Thus has the official whose counsel the President ostensibly counts on in the field of our external relations, damaged Sri Lanka’s external image, standing and the credibility of our own representative who upholds our banner in the very headquarters of the anti-Lankan Tamil Eelam diaspora, London.
Offhand I can think of no state in my lifetime in which such disgraceful social and personal conduct has taken place among top officials accompanying the Head of State overseas.
The conduct of top officials, including those present at bilateral meetings between Sri Lanka’s President and heads of state, reflects on the state and its leadership. The choice of personalities especially in the sensitive realm of external relations is a crucial one. Almost all states, however questionable their internal conduct, attempt to present their most educated, sophisticated, cultivated and civilised personalities at the interface of the national and the world.
Hence a previous Sri Lankan President, no less patriotic-populist (and far more besieged domestically) than the present incumbent, had as his international relations advisor, Bradman Weerakoon and as a key ambassadorial interlocutor with the West, Neville Jayaweera.
Overt manifestation of the face of fascism
Far more dangerous for the country’s future, but not entirely unrelated to the first issue discussed here, is the overt manifestation of the face of fascism, in the form of the BBS-Wirathu bloc. This factor will function, in the first instance as an important electoral pressure group which the Governing elite will strive to court or benignly neutralise.
This is a replay of the role of the Eksath Bhikku Peramuna (the EBP) in the general election of 1956. It was the EPB that shifted the policy agenda of Bandaranaike’s Mahajana Eksath Peramuna (MEP) coalition to Sinhala Only and later, forced the abrogation of the Bandaranaike-Chelvanayakam pact for devolution.

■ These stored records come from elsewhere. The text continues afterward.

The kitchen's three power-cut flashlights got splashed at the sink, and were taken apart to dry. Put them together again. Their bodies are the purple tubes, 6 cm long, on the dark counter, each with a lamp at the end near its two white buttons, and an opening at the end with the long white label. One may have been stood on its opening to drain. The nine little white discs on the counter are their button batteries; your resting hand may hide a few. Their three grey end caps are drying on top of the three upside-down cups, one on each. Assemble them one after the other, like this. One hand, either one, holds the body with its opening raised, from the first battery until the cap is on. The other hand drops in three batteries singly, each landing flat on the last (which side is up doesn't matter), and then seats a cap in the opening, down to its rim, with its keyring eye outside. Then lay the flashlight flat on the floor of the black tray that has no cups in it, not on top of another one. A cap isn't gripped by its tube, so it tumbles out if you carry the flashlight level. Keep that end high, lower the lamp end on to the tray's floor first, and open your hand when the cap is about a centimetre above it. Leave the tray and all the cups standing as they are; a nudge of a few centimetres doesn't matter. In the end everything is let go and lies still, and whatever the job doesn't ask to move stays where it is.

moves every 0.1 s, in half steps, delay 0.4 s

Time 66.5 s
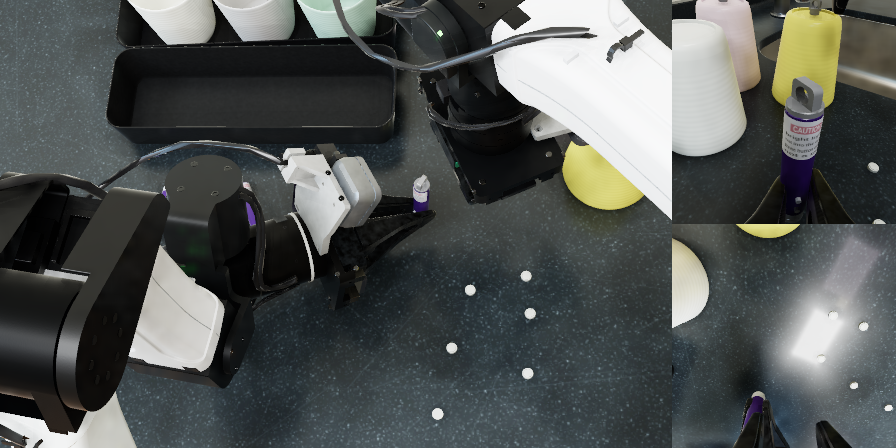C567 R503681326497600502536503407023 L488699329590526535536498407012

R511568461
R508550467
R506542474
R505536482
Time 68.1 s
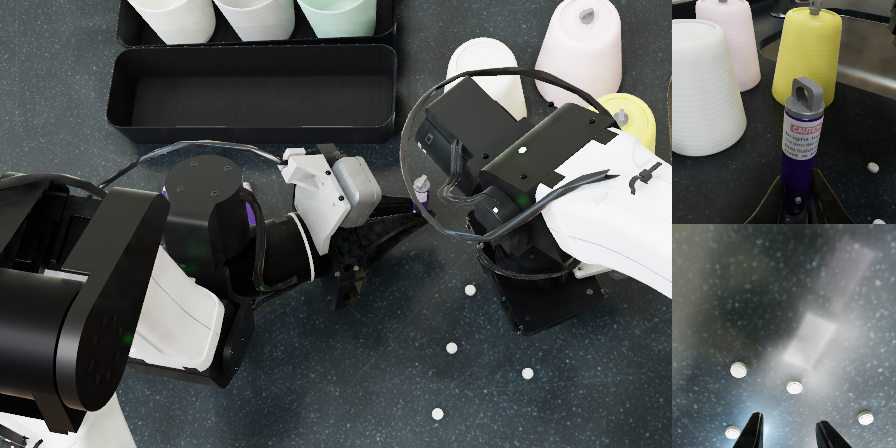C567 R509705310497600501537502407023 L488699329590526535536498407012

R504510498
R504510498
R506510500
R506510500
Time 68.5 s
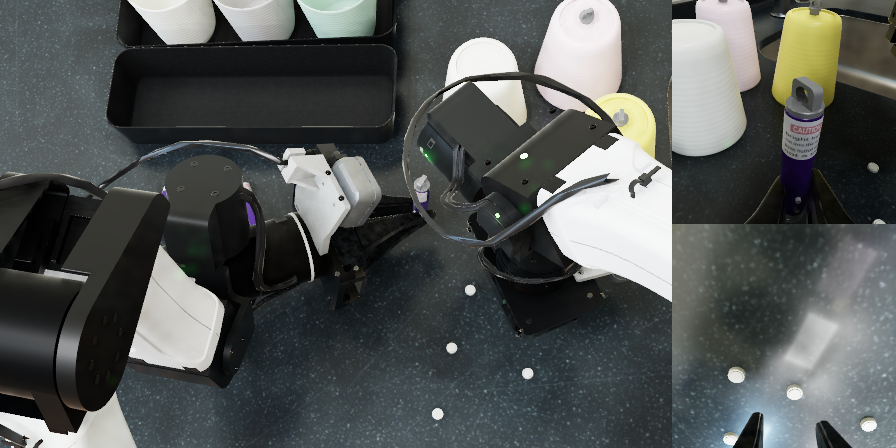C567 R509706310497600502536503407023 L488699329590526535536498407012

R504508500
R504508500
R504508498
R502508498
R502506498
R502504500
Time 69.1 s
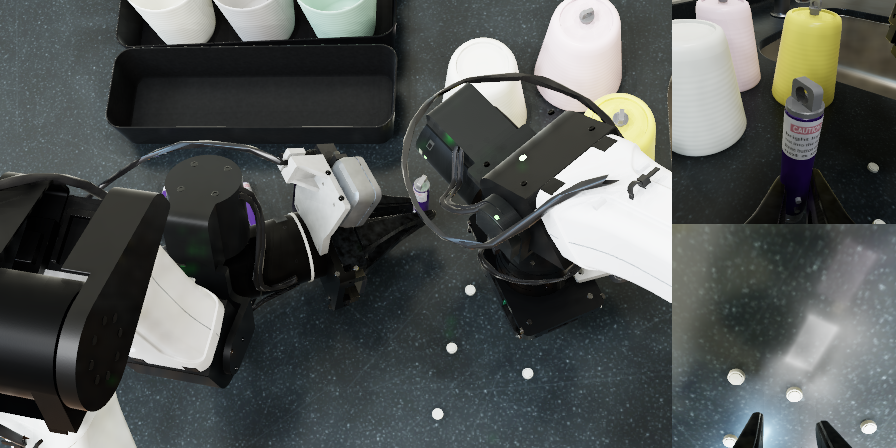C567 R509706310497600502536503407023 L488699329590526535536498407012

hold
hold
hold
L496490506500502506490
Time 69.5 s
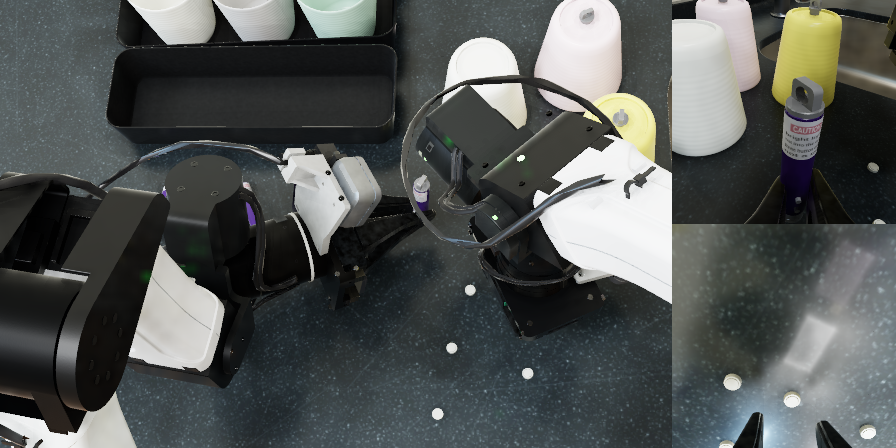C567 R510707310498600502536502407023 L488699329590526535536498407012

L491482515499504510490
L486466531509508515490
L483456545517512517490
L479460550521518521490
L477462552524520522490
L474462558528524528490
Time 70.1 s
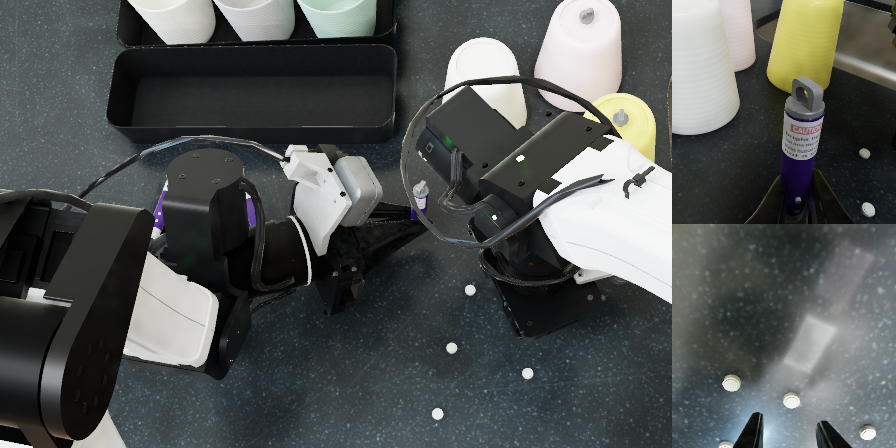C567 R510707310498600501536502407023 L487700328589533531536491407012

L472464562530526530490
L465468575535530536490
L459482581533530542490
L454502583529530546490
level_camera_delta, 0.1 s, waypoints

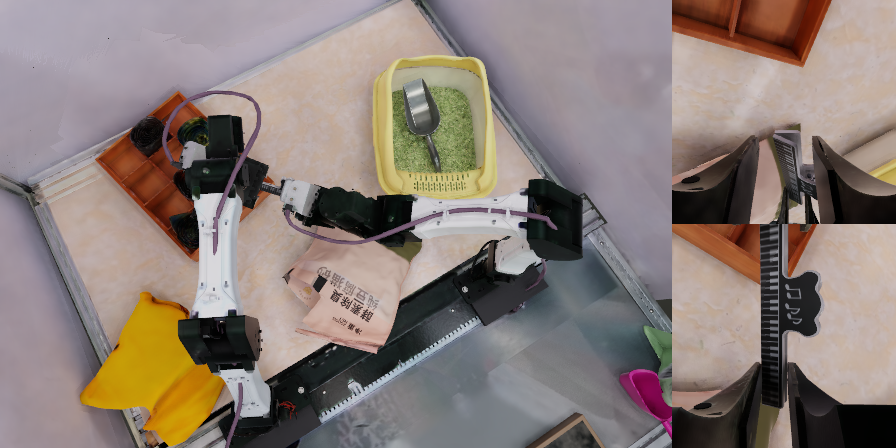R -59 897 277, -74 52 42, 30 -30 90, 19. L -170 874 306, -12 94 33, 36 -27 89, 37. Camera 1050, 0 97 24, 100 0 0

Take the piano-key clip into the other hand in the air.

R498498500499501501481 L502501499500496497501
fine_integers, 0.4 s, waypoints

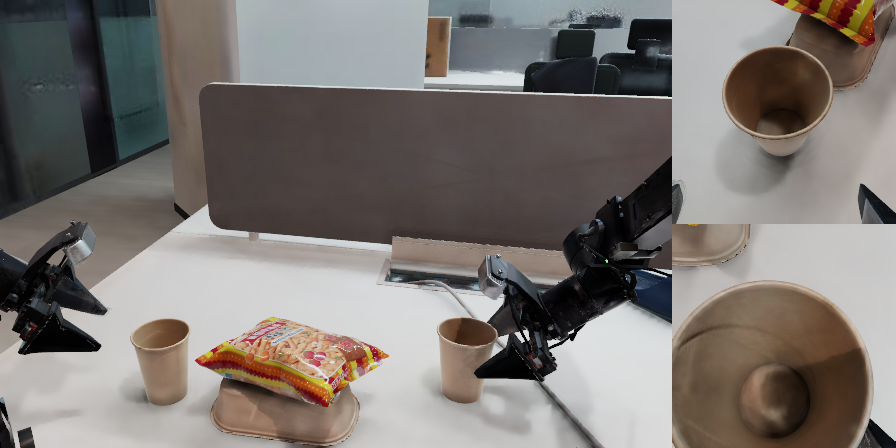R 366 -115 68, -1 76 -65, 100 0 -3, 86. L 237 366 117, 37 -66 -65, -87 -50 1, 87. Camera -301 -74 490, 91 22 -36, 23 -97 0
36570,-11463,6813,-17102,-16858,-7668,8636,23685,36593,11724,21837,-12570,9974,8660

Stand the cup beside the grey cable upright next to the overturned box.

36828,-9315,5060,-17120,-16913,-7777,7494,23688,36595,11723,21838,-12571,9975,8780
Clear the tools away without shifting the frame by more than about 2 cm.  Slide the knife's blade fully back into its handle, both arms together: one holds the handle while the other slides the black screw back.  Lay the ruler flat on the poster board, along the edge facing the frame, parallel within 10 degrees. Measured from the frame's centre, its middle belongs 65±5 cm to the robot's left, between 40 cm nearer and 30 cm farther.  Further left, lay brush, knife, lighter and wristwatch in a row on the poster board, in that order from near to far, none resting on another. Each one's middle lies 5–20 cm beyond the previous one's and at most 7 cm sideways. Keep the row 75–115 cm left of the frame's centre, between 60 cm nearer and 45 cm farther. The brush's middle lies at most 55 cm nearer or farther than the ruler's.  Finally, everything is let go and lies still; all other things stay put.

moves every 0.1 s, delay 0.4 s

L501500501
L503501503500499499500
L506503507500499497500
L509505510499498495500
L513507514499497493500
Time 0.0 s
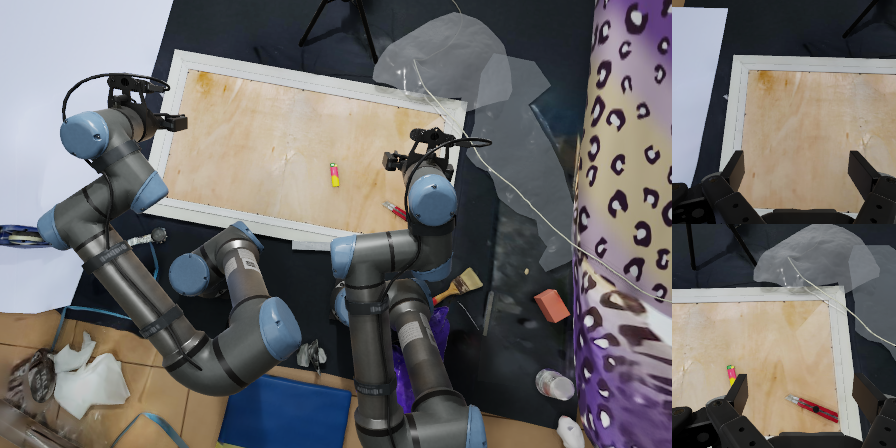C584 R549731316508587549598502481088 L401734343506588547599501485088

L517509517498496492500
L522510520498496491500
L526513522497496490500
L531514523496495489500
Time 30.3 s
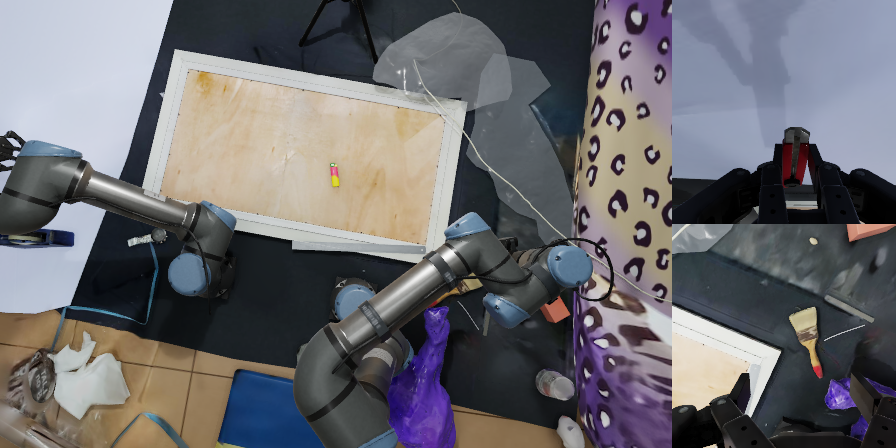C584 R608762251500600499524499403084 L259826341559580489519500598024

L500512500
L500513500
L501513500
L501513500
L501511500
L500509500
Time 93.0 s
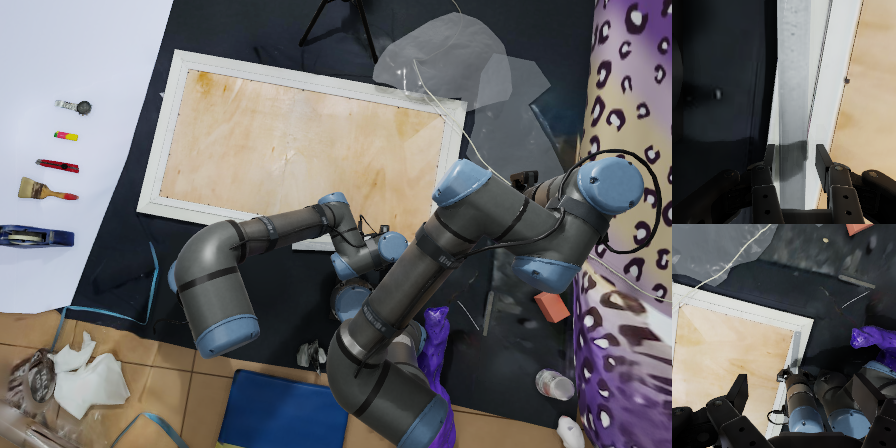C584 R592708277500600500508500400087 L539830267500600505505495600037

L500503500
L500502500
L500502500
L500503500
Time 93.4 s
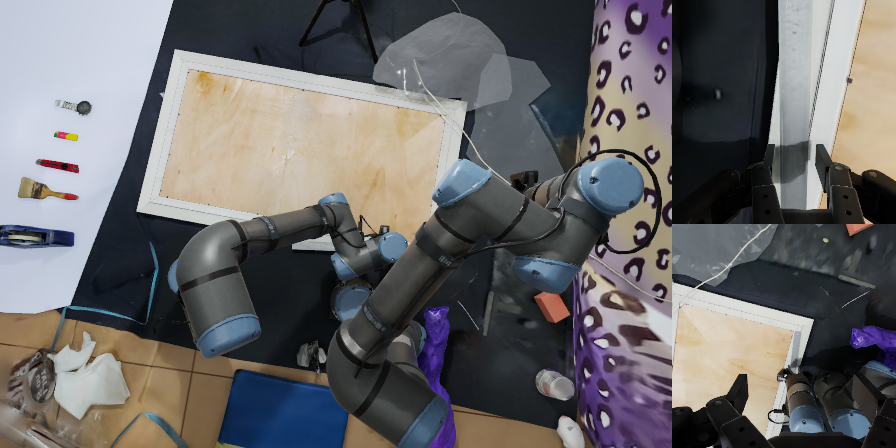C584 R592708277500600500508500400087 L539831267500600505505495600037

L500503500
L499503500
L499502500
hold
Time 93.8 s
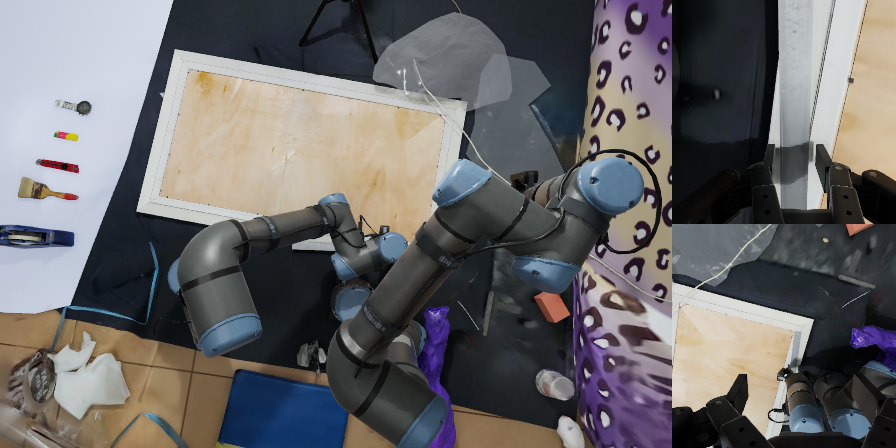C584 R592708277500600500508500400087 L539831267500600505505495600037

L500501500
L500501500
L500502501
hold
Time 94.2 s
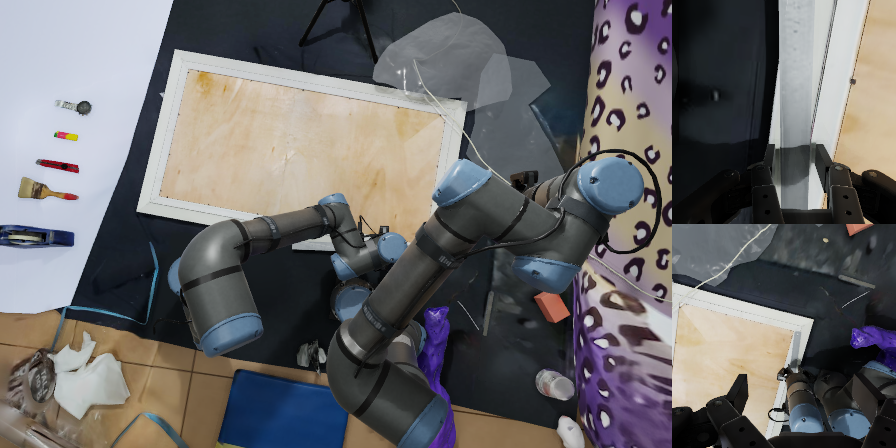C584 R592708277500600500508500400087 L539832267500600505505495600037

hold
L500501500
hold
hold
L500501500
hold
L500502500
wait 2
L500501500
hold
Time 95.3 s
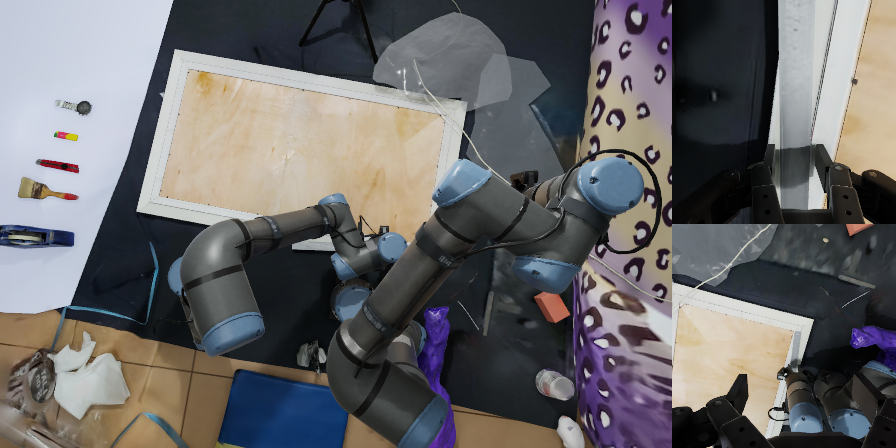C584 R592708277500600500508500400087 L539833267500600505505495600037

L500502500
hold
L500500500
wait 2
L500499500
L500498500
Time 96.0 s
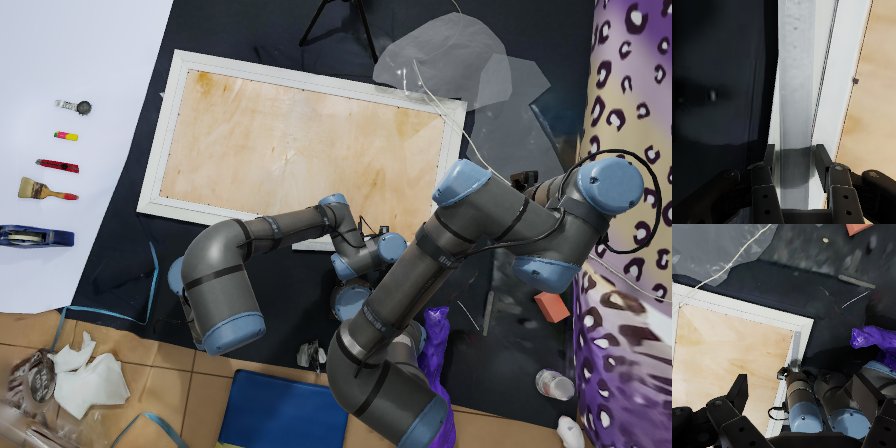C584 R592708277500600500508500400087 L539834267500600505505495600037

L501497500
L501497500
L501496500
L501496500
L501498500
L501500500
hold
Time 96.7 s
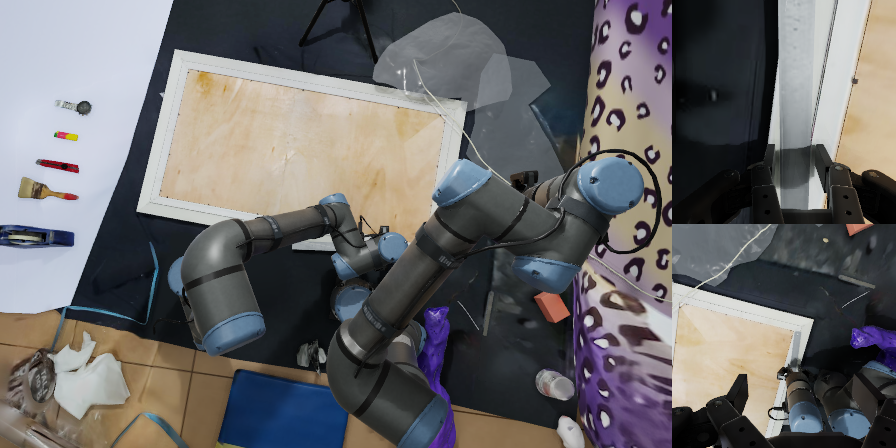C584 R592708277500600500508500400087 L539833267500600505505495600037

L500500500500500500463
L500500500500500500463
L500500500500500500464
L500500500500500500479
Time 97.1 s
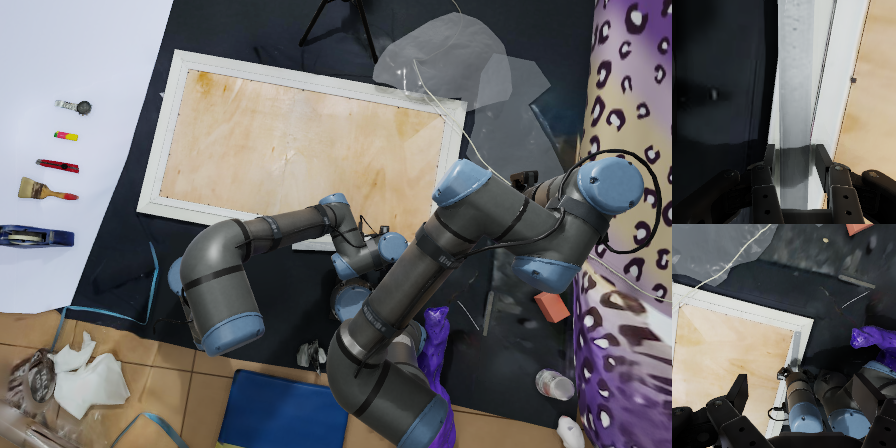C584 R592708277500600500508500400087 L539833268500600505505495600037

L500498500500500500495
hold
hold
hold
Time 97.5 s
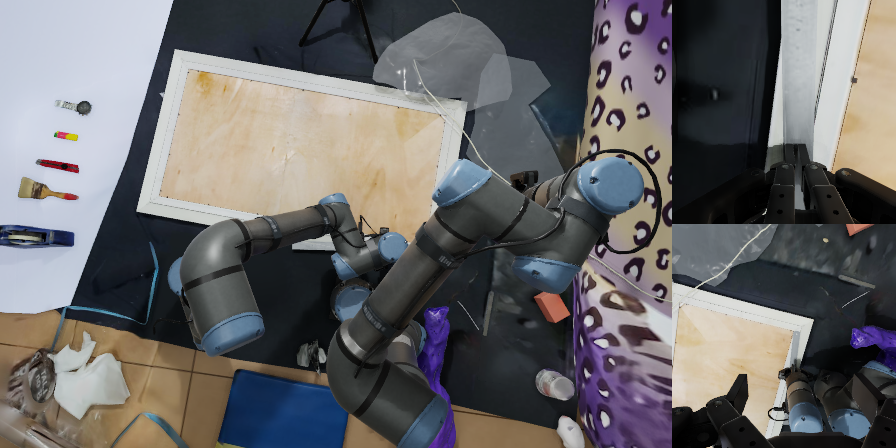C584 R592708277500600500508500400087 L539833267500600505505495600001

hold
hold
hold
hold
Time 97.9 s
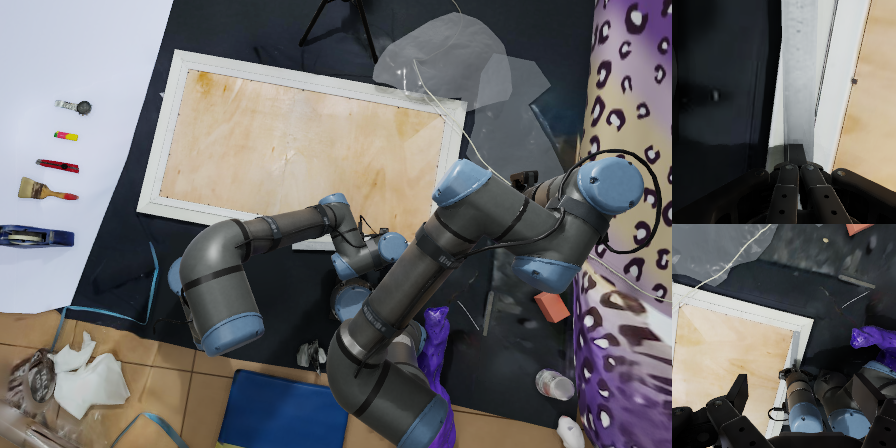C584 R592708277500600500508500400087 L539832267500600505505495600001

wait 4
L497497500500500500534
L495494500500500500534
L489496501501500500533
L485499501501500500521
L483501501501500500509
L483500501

Its successor was the Bauddha Jathika Balavegaya (BJB) which, together with the policies of the then Secretary to the Ministry of Defence and External Affairs N.Q. Dias (the father of lawyer Gomin Dayasri), pushed through the anti-minority policies of the first Sirimavo Bandaranaike administration of 1960-1964, including the Sinhala-Buddhistisation of the State apparatus. The activism of the EPB and the BJB set the country firmly on the path to secessionist civil war.
The latest and most dangerous avatar of this phenomenon, the BBS-Wirathu bloc, its more anarchic competitors such as Sinhala Ravaya and its more legitimate political expression, the JHU, will almost certainly cause a spike in Islamophobia and anti-Christian sentiment, which, together with the massive disaffection in and alienation of the Tamils and Muslims of the north and east, will cause the island’s periphery to peel off and will thereby shrink the Sri Lankan state to its Sinhala-Buddhist heartland.
Sinhala Buddhist card
The electoral temptation for the ruling elite to patronise or court the BBS is larger because of the inviting target the UNP’s present leadership makes. While Sinhala-Buddhism was a tempting club for SWRD to beat the deracinated UNP of Sir John Kotelawala with, it is unthinkable that anyone could have used it against D.S. Senanayake.
Similarly, the UNP of President Premadasa was pretty much invulnerable to attack from the Sinhala Buddhist flank, not because he pandered to majoritarianism as his successor D.B. Wijetunga did, but because his administration’s multiethnic, multilingual, multi-religious profile was clad in the Kevlar body armour of patriotic populism.